Plant-derived product investigations have gained great attention in recent years.44 An in silico drug discovery technique, network pharmacology facilitates comprehension of the complex correlations within drugs and their potential target genes as well as their underlying action mechanisms.45 Furthermore, the variety of innovative drugs derived from plants brings systematic complications.46 Natural substances, primarily derived from herbs, are frequently used as potential therapies, such as taxol.30 Tuberculosis is indeed a persistent, contagious, and lethal disorder.47 Antibiotics such as pyrazinamide and rifampicin are being used as first-line therapies for tuberculosis.48,49 Unfortunately, a major challenge is the development of pathogenic antibiotic resistance to such contemporary medications.50 In the previous 46 years, only a few drugs, including pretomanid, delamanid, and bedaquiline, have been approved to relieve pathogens-resistant tuberculosis. However, using herbal remedies with antipathogenic extracts will not let the pathogens become resistant to them. A. indica has significant clinical value in terms of boosting human health. A. indica leaf extracts offer hope for the evolution of medicines, as it possesses antituberculosis, antimalarial, analgesic, antiulcer, antioxidant, anti-inflammatory, and antivenom properties. A. indica is a primary source of metabolites, including 134 chemical components, including peptides, flavonoids, phytosterols, glycerides, terpenoids, and phthalic acids. This step establishes a protocol for the investigation of biologically active components of A. indica as well as a unique pharmacological notion to investigate the molecular mechanism of A. indica for tuberculosis treatment.
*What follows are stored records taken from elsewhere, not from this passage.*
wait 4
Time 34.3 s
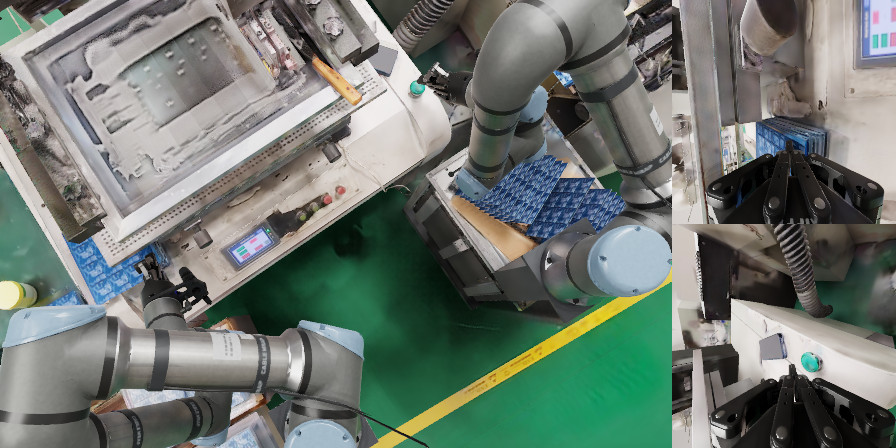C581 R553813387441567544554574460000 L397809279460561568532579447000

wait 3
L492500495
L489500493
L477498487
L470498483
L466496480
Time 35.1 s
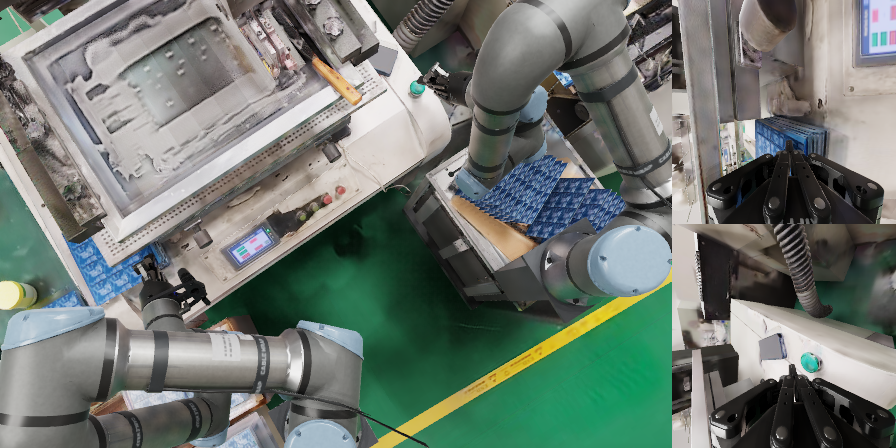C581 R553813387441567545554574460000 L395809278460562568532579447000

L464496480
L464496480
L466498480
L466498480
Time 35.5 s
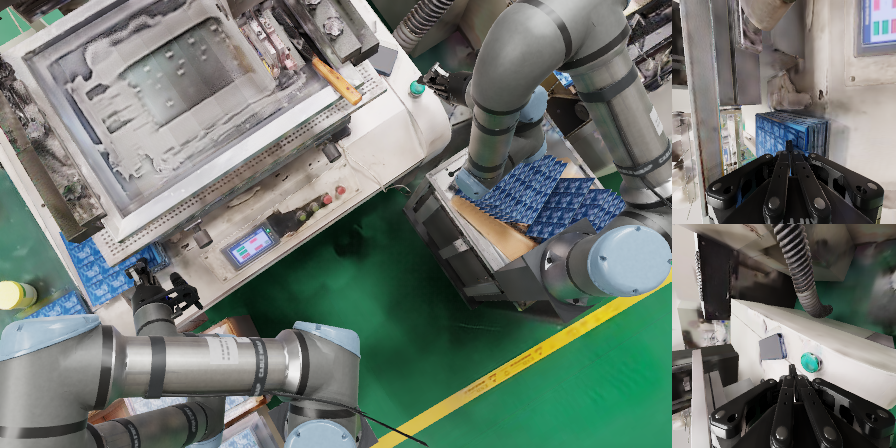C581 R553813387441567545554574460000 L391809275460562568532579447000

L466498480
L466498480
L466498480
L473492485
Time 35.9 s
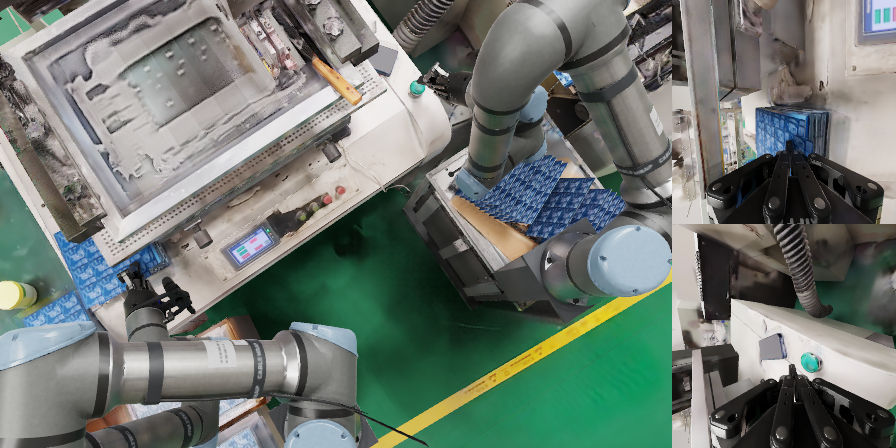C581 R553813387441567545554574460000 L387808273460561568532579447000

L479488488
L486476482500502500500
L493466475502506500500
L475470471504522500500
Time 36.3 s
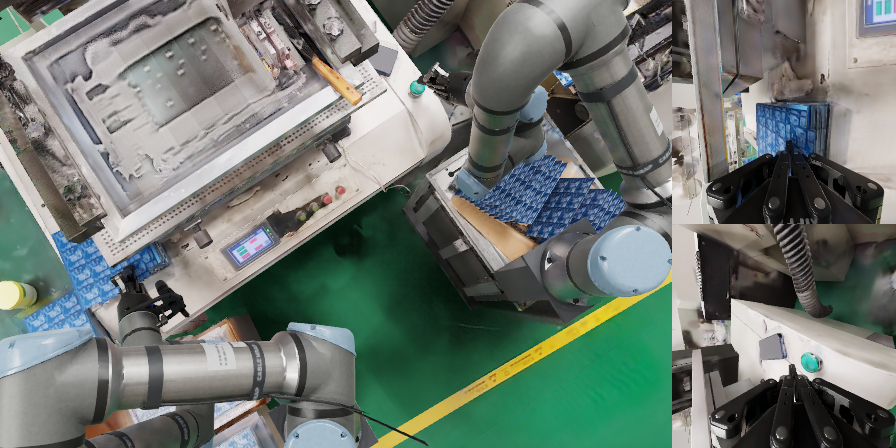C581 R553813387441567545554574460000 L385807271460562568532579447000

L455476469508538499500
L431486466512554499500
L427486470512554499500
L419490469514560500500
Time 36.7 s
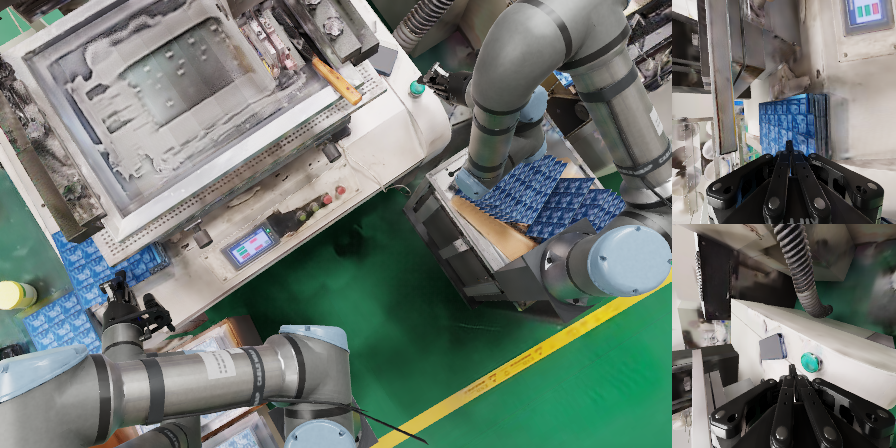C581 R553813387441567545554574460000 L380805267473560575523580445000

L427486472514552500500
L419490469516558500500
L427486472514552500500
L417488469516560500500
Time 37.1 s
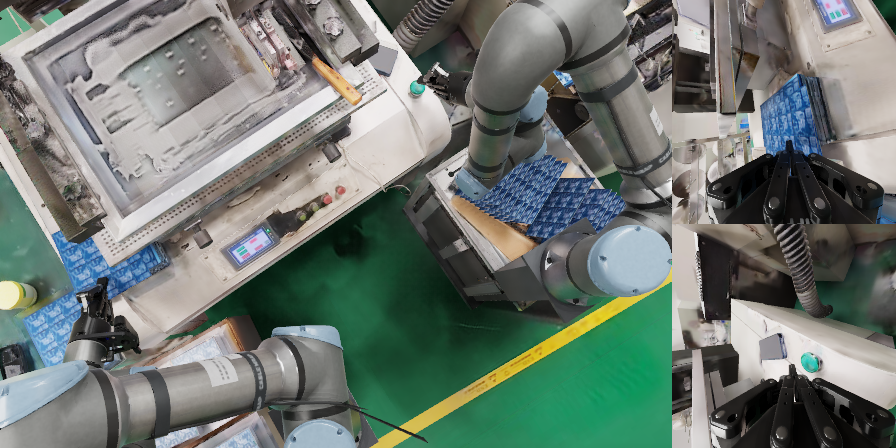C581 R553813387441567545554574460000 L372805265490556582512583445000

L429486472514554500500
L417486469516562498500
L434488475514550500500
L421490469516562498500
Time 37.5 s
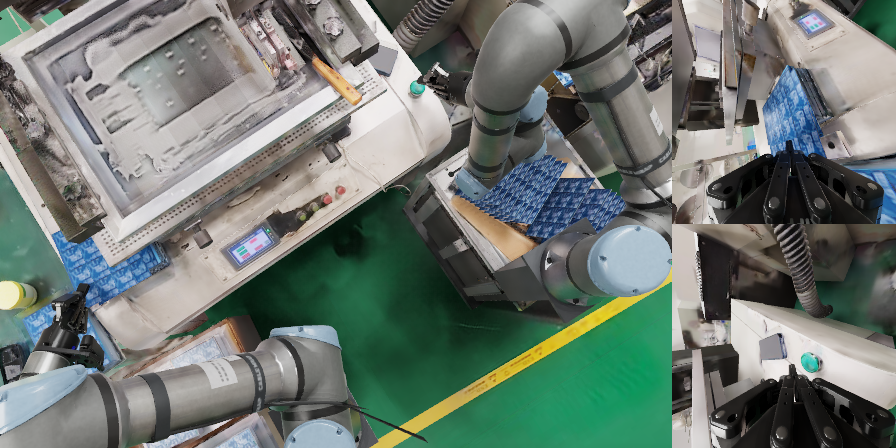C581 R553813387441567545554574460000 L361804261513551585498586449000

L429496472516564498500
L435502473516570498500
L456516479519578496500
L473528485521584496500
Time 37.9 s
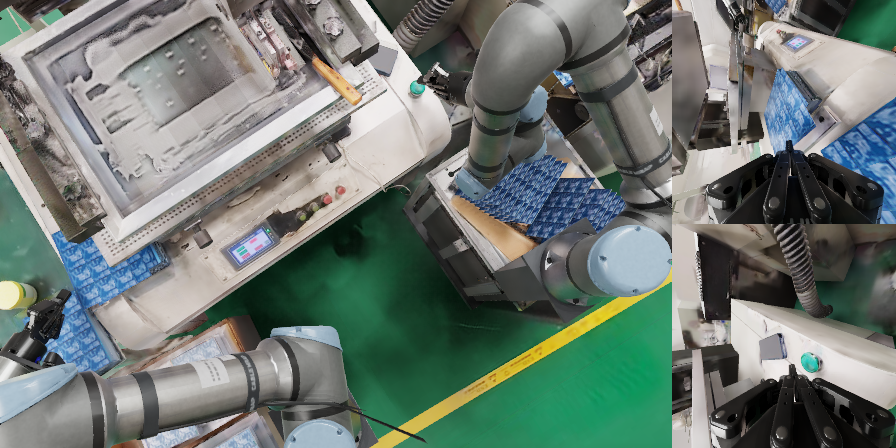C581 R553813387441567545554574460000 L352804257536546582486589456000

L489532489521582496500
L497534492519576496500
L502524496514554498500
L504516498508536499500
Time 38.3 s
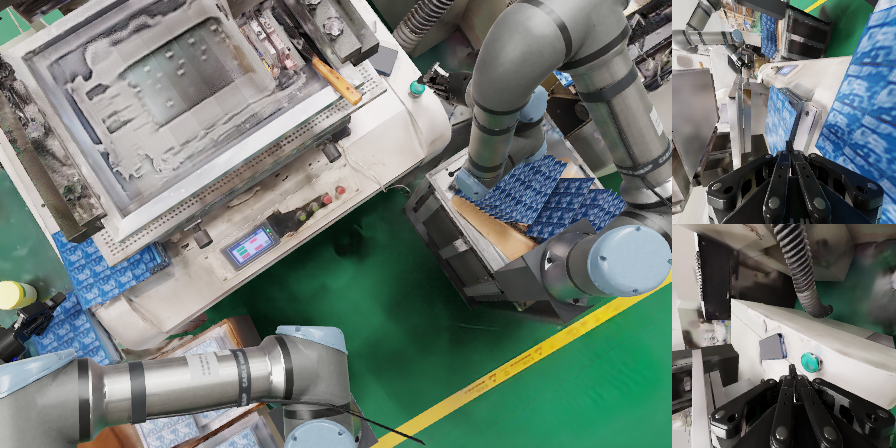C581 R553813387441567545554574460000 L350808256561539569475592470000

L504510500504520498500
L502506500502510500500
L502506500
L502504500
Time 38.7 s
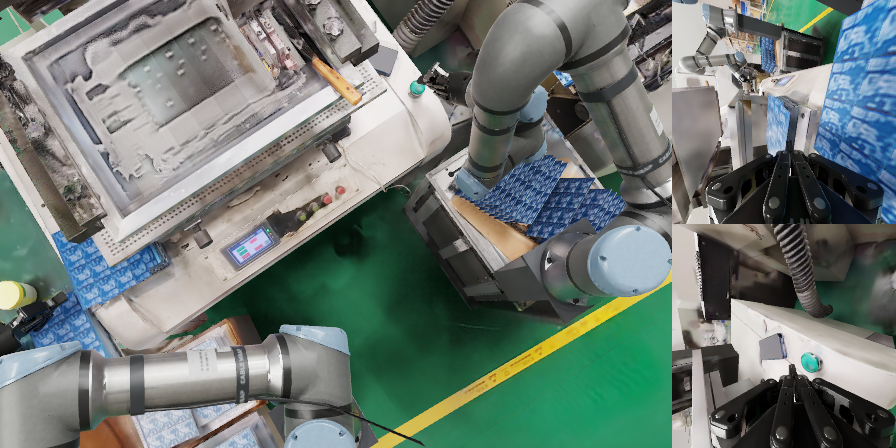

In this investigation, a variety of potential target genes have mediated numerous disease-related signaling pathways. By targeting these genes that can control disease-related pathways, disease progression can be minimized. The PPI interaction analysis revealed that two potential target genes, AKT1 and EGFR, were closely linked to other potential targets. AKT1 is a serine/threonine protein kinase that belongs to the Akt kinase family (Akt1, Akt2, and Akt3).51 Mtb’s subcellular proliferation is controlled by the serine/threonine kinase AKT1.52 In mice macrophages, the AKT1 inhibitor H-89 was reported to minimize pathogen growth and AKT1 and AKT2 knockdown in human THP-1 cells decreased the intracellular proliferation of pathogens.53,54 AKT1 signaling can also influence the adaptive immune response, which includes T and B cells. T-cell activation and function are critical for TB infection control, and AKT1 may play a role in modulating T-cell responses. The epidermal growth factor receptor (EGFR), also known as ErbB1 or HER1, is a cell surface receptor that regulates cell development and differentiation in response to EGF and similar ligands. EGFR inhibition reported to regulate subcellular mycobacterial proliferation by promoting autophagy, leading to increased elimination of pathogen.55 EGFR is highly expressed on the surface of epithelial cells, especially those lining the respiratory system. In TB, the first point of interaction with Mtb is frequently in the lungs. EGFR activation can affect the function of lung epithelial cells and their response to Mtb infection. Although the EGFR can influence several aspects of the host response to tuberculosis, its role in tuberculosis pathogenesis is complex and context-dependent. More researches are needed to completely understand the mechanisms involved in the relationship between EGFR and tuberculosis infection.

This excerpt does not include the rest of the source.